Specification of controlled education, way of implementation and compensation for absences
Attendance at seminars is compulsory whereas the teacher decides on the compensation for absences.
The study programmes with the given course
Programme IT-MGR-2: Information Technology, Master's
branch MBI: Bioinformatics and Biocomputing, elective
Programme IT-MGR-2: Information Technology, Master's
branch MBS: Information Technology Security, elective
Programme M2A-P: Applied Sciences in Engineering, Master's
branch M-MAI: Mathematical Engineering, compulsory
Programme IT-MGR-2: Information Technology, Master's
branch MMI: Management and Information Technologies, elective
Programme IT-MGR-2: Information Technology, Master's
branch MMM: Mathematical Methods in Information Technology, compulsory-optional
Programme IT-MGR-2: Information Technology, Master's
branch MPV: Computer and Embedded Systems, elective
Programme IT-MGR-2: Information Technology, Master's
branch MSK: Computer Networks and Communication, elective
Type of course unit
Lecture
26 hours, optionally
Teacher / Lecturer
Syllabus
1. Stochastic process, types, trajectory, examples.

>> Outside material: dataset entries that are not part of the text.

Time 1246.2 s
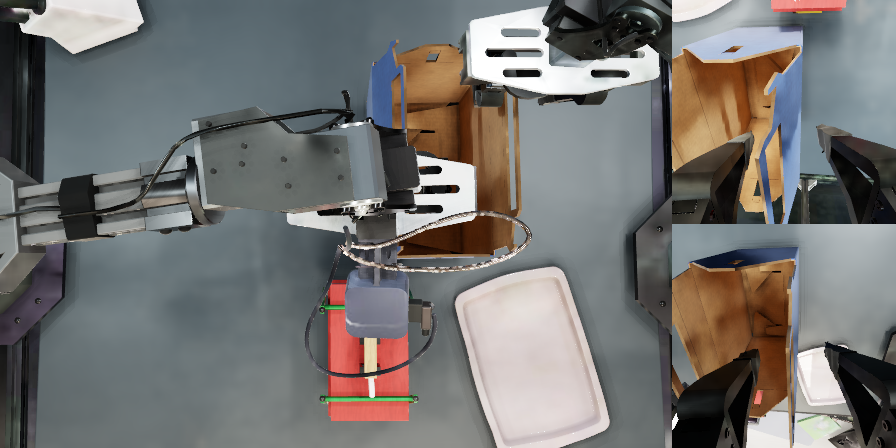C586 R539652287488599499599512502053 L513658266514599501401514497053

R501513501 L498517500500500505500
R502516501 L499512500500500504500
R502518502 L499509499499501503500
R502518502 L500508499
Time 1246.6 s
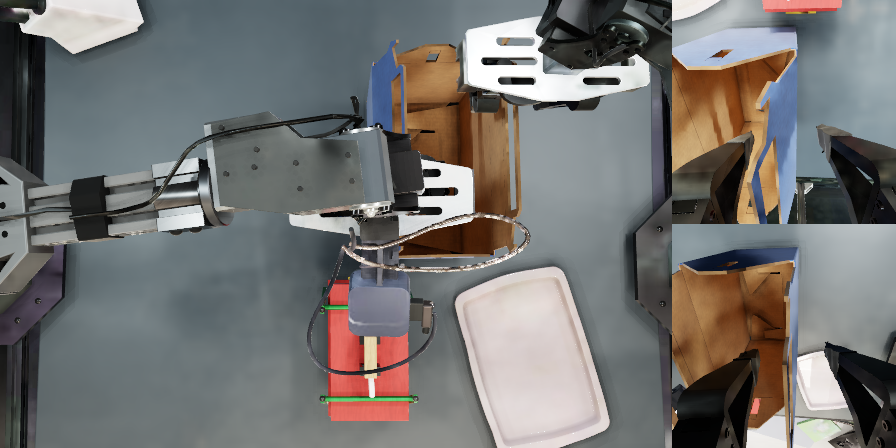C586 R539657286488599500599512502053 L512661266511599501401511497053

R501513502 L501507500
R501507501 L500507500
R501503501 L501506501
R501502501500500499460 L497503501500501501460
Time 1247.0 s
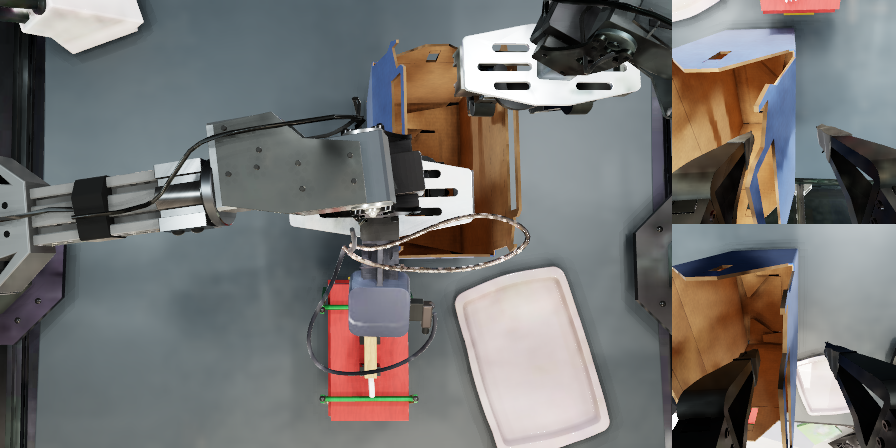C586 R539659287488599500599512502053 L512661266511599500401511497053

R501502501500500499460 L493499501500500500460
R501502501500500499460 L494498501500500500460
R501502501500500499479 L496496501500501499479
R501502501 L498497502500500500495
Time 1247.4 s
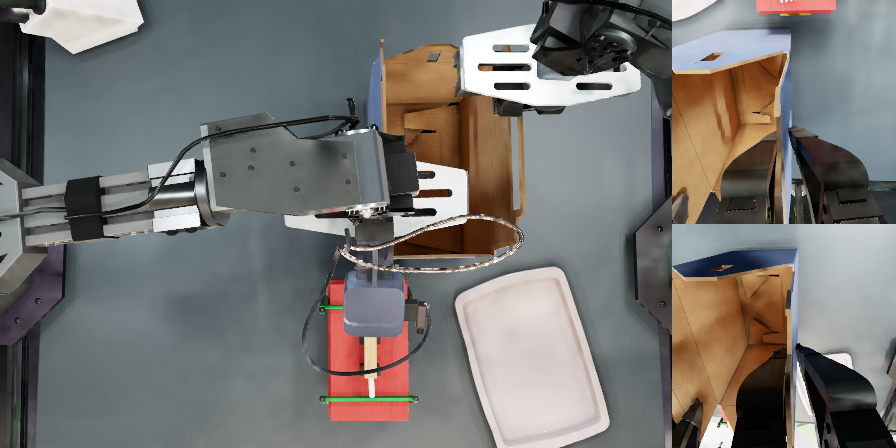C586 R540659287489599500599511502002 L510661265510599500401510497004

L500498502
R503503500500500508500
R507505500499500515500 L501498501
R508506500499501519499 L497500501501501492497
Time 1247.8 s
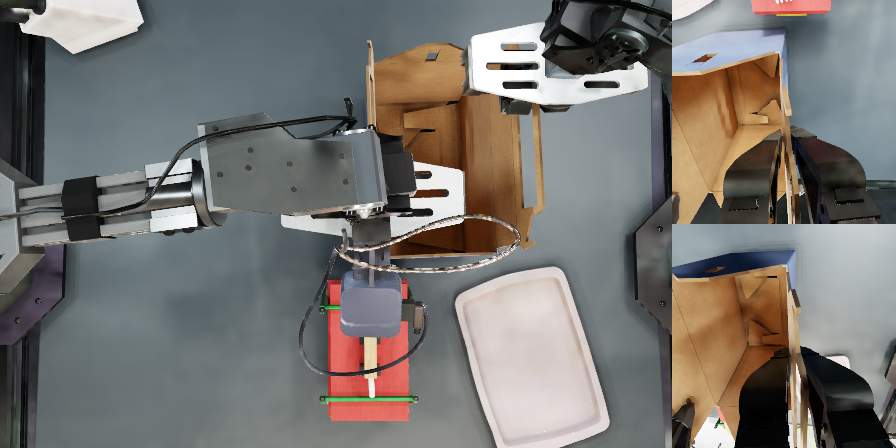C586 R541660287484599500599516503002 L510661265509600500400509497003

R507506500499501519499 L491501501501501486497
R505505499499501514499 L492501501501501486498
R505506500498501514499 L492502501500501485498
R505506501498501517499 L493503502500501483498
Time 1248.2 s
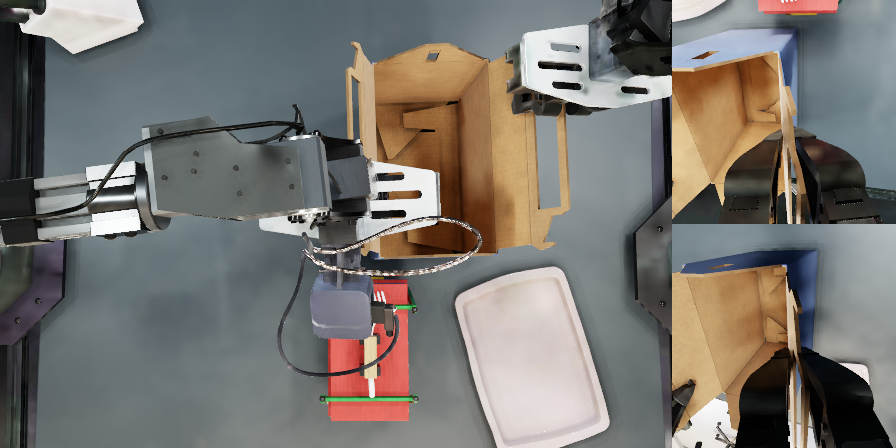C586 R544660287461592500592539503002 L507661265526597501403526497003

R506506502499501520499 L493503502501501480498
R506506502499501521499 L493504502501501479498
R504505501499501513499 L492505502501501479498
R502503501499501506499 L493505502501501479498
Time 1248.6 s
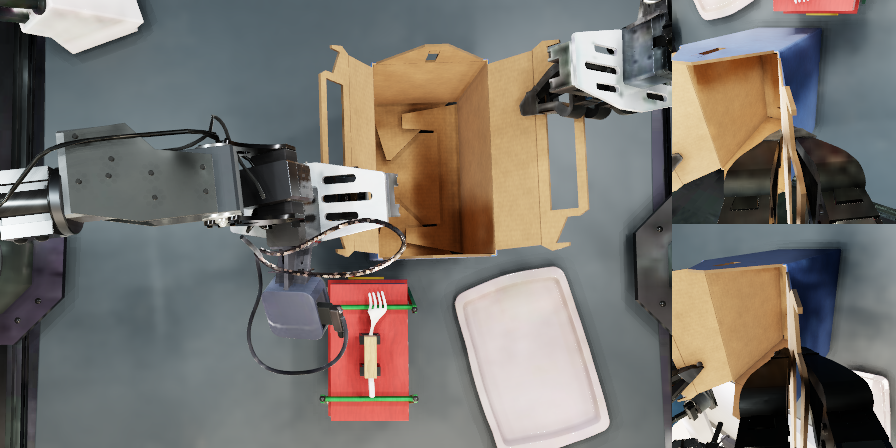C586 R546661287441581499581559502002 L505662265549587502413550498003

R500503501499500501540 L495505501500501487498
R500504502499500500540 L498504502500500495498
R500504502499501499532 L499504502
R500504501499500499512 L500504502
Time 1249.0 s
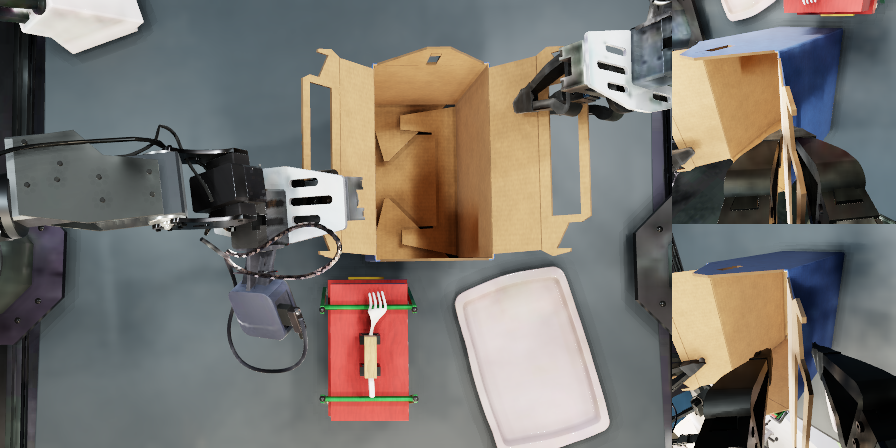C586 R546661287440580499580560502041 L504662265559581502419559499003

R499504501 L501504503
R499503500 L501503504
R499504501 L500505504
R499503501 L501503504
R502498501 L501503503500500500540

2. Consistent system of distribution functions, strict and weak stacionarity.
3. Moment characteristics: mean and autocorrelation function.
4. Spectral density function (properties).
5. Decomposition model (additive, multiplicative), variance stabilization.
6. Identification of periodic components: periodogram, periodicity tests.
7. Methods of periodic components separation.
8. Methods of trend estimation: polynomial regression, linear filters, splines.
9. Tests of randomness.
10.Best linear prediction, Yule-Walker system of equations, prediction error.
11.Partial autocorrelation function, Durbin-Levinson and Innovations algorithm.
12.Linear systems and convolution, causality, stability, response.
13.ARMA processes and their special cases (AR and MA process).
Computer-assisted exercise
13 hours, compulsory
Teacher / Lecturer
Syllabus
1. Input, storage and visualization of data, moment characteristics of stochastic process.
2. Simulating time series with some typical autocorrelation functions: white noise, coloured noise with correlations at lag one, exhibiting linear trend and/or periodicities.
3. Detecting heteroscedasticity. Transformations stabilizing variance (power and Box-Cox transform).
4. Identification of periodic components, periodogram, and testing.
5. Use of linear regression model on time series decomposition.
6. Estimation of polynomial degree for trend and separation of periodic components.
7. Denoising by means of linear filtration (moving average): design of optimal weights preserving polynomials up to a given degree, Spencer's 15-point moving average.
8. Filtering by means of stepwise polynomial regression.
9. Filtering by means of exponential smoothing.
10.Randomness tests.
11.Simulation, identification, parameters estimate and verification for ARMA model.
12.Testing significance of (partial) correlations.
13.Tutorials on student projects.